Having escaped a jail sentence, Villaraigosa threw himself into community activism. At the federal Equal Employment Opportunity Commission, he got a job as an investigator and was elected union steward by his co-workers. He moved on to United Teachers-Los Angeles, for whom he bargained with school administrators.

The teachers union was in many ways a mirror of the social divisions in 1980s Los Angeles: bilingual teachers versus non-bilingual teachers; black versus white; older veterans versus young upstarts. Villaraigosa seemed to be everyone’s friend.
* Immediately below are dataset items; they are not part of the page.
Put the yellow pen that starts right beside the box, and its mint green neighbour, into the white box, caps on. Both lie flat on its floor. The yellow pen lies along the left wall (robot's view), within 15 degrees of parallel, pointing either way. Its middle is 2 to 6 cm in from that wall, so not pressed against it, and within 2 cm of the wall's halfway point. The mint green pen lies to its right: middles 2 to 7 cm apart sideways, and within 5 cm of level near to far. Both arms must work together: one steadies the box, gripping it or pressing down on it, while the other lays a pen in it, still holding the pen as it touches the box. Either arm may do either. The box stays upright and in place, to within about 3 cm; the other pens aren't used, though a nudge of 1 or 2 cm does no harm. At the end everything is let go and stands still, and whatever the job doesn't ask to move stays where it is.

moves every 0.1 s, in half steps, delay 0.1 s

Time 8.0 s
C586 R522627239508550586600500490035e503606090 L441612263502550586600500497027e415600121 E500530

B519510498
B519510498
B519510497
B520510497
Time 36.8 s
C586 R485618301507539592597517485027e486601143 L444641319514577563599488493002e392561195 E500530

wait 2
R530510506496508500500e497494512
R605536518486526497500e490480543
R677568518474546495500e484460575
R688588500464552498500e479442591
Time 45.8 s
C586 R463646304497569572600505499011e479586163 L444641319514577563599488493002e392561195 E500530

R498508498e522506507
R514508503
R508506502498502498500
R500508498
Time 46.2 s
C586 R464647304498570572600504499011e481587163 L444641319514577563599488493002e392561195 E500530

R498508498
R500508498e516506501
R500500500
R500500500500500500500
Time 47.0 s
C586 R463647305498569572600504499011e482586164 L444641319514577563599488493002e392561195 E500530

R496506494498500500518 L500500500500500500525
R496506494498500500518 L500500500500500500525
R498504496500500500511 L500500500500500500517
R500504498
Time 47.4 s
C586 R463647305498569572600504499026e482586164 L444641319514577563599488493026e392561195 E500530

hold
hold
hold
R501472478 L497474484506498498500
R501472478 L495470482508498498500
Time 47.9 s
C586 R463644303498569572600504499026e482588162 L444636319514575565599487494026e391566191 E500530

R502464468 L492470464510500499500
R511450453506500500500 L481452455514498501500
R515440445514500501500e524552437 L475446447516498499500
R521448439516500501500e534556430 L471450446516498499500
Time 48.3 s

“Antonio is nice-looking and he’s not too big, kind of chaparrito [short],” said Arturo Selva, a teacher at Bridge Street Elementary School in Boyle Heights, of the 5-foot-7 politician. “He was not intimidating to most people. That was a big plus. He was able to go back and forth between the different groups.”

Catching the Attention of a Power Broker

Working in causes far and wide beyond the union--including the American Civil Liberties Union--Villaraigosa inevitably caught the attention of Eastside power broker Gloria Molina, whose husband, Ron Martinez, was a friend from Villaraigosa’s days at the EEOC.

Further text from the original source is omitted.